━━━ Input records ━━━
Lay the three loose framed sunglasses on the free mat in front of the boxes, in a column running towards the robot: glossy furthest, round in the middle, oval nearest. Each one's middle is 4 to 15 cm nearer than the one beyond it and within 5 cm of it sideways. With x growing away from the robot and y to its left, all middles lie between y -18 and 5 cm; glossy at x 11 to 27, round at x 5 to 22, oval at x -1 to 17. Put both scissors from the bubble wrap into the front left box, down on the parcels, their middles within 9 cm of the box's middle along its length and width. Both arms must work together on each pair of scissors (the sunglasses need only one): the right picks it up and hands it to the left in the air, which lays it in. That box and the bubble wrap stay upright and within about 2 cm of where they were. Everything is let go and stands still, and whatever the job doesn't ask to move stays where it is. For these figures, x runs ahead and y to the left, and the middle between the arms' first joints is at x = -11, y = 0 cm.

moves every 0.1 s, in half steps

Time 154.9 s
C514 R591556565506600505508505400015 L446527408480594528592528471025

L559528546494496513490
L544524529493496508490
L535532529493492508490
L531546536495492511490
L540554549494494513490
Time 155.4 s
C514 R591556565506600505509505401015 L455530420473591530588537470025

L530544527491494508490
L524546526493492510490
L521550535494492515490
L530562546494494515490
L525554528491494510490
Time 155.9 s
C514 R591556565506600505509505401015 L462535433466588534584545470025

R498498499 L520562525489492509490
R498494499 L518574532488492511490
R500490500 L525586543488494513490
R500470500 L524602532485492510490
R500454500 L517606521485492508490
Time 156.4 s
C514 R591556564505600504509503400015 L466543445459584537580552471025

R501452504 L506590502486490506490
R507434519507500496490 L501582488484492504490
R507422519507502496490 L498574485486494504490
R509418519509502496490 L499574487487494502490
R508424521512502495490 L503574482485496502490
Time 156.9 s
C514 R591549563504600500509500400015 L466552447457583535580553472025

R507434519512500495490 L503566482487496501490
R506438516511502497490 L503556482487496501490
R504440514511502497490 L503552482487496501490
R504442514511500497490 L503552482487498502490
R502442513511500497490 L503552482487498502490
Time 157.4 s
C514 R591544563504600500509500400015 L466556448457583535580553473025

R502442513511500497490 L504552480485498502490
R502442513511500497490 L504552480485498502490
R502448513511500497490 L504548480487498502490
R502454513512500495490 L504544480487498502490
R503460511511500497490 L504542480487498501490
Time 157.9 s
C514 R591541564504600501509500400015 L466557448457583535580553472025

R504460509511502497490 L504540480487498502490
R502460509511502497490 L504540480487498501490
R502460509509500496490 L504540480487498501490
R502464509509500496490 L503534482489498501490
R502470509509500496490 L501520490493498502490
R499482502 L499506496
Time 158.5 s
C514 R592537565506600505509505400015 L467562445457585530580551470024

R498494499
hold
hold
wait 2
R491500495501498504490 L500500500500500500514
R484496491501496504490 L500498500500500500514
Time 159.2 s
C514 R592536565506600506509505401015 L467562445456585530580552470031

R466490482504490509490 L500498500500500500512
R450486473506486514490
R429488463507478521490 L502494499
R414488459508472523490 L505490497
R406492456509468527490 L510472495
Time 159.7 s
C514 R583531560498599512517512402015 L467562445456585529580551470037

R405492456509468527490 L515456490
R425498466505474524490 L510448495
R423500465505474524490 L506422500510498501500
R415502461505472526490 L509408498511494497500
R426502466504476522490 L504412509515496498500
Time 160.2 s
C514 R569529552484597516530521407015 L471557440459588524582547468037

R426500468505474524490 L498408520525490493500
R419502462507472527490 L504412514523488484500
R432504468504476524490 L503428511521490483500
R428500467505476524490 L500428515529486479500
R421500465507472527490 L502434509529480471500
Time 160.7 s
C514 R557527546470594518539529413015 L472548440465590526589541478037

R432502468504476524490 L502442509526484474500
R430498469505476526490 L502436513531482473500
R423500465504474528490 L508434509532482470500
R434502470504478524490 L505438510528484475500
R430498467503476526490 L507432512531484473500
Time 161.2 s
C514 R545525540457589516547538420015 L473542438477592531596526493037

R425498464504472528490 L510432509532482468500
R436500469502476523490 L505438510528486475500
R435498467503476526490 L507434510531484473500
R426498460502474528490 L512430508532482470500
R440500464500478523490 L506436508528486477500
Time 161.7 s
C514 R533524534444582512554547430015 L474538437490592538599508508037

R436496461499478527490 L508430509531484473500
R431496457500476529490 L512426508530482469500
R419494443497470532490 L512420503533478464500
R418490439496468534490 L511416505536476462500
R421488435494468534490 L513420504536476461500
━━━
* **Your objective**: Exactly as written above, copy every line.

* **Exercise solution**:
Lay the three loose framed sunglasses on the free mat in front of the boxes, in a column running towards the robot: glossy furthest, round in the middle, oval nearest. Each one's middle is 4 to 15 cm nearer than the one beyond it and within 5 cm of it sideways. With x growing away from the robot and y to its left, all middles lie between y -18 and 5 cm; glossy at x 11 to 27, round at x 5 to 22, oval at x -1 to 17. Put both scissors from the bubble wrap into the front left box, down on the parcels, their middles within 9 cm of the box's middle along its length and width. Both arms must work together on each pair of scissors (the sunglasses need only one): the right picks it up and hands it to the left in the air, which lays it in. That box and the bubble wrap stay upright and within about 2 cm of where they were. Everything is let go and stands still, and whatever the job doesn't ask to move stays where it is. For these figures, x runs ahead and y to the left, and the middle between the arms' first joints is at x = -11, y = 0 cm.

moves every 0.1 s, in half steps

Time 154.9 s
C514 R591556565506600505508505400015 L446527408480594528592528471025

L559528546494496513490
L544524529493496508490
L535532529493492508490
L531546536495492511490
L540554549494494513490
Time 155.4 s
C514 R591556565506600505509505401015 L455530420473591530588537470025

L530544527491494508490
L524546526493492510490
L521550535494492515490
L530562546494494515490
L525554528491494510490
Time 155.9 s
C514 R591556565506600505509505401015 L462535433466588534584545470025

R498498499 L520562525489492509490
R498494499 L518574532488492511490
R500490500 L525586543488494513490
R500470500 L524602532485492510490
R500454500 L517606521485492508490
Time 156.4 s
C514 R591556564505600504509503400015 L466543445459584537580552471025

R501452504 L506590502486490506490
R507434519507500496490 L501582488484492504490
R507422519507502496490 L498574485486494504490
R509418519509502496490 L499574487487494502490
R508424521512502495490 L503574482485496502490
Time 156.9 s
C514 R591549563504600500509500400015 L466552447457583535580553472025

R507434519512500495490 L503566482487496501490
R506438516511502497490 L503556482487496501490
R504440514511502497490 L503552482487496501490
R504442514511500497490 L503552482487498502490
R502442513511500497490 L503552482487498502490
Time 157.4 s
C514 R591544563504600500509500400015 L466556448457583535580553473025

R502442513511500497490 L504552480485498502490
R502442513511500497490 L504552480485498502490
R502448513511500497490 L504548480487498502490
R502454513512500495490 L504544480487498502490
R503460511511500497490 L504542480487498501490
Time 157.9 s
C514 R591541564504600501509500400015 L466557448457583535580553472025

R504460509511502497490 L504540480487498502490
R502460509511502497490 L504540480487498501490
R502460509509500496490 L504540480487498501490
R502464509509500496490 L503534482489498501490
R502470509509500496490 L501520490493498502490
R499482502 L499506496
Time 158.5 s
C514 R592537565506600505509505400015 L467562445457585530580551470024

R498494499
hold
hold
wait 2
R491500495501498504490 L500500500500500500514
R484496491501496504490 L500498500500500500514
Time 159.2 s
C514 R592536565506600506509505401015 L467562445456585530580552470031

R466490482504490509490 L500498500500500500512
R450486473506486514490
R429488463507478521490 L502494499
R414488459508472523490 L505490497
R406492456509468527490 L510472495
Time 159.7 s
C514 R583531560498599512517512402015 L467562445456585529580551470037

R405492456509468527490 L515456490
R425498466505474524490 L510448495
R423500465505474524490 L506422500510498501500
R415502461505472526490 L509408498511494497500
R426502466504476522490 L504412509515496498500
Time 160.2 s
C514 R569529552484597516530521407015 L471557440459588524582547468037

R426500468505474524490 L498408520525490493500
R419502462507472527490 L504412514523488484500
R432504468504476524490 L503428511521490483500
R428500467505476524490 L500428515529486479500
R421500465507472527490 L502434509529480471500
Time 160.7 s
C514 R557527546470594518539529413015 L472548440465590526589541478037

R432502468504476524490 L502442509526484474500
R430498469505476526490 L502436513531482473500
R423500465504474528490 L508434509532482470500
R434502470504478524490 L505438510528484475500
R430498467503476526490 L507432512531484473500
Time 161.2 s
C514 R545525540457589516547538420015 L473542438477592531596526493037

R425498464504472528490 L510432509532482468500
R436500469502476523490 L505438510528486475500
R435498467503476526490 L507434510531484473500
R426498460502474528490 L512430508532482470500
R440500464500478523490 L506436508528486477500
Time 161.7 s
C514 R533524534444582512554547430015 L474538437490592538599508508037

R436496461499478527490 L508430509531484473500
R431496457500476529490 L512426508530482469500
R419494443497470532490 L512420503533478464500
R418490439496468534490 L511416505536476462500
R421488435494468534490 L513420504536476461500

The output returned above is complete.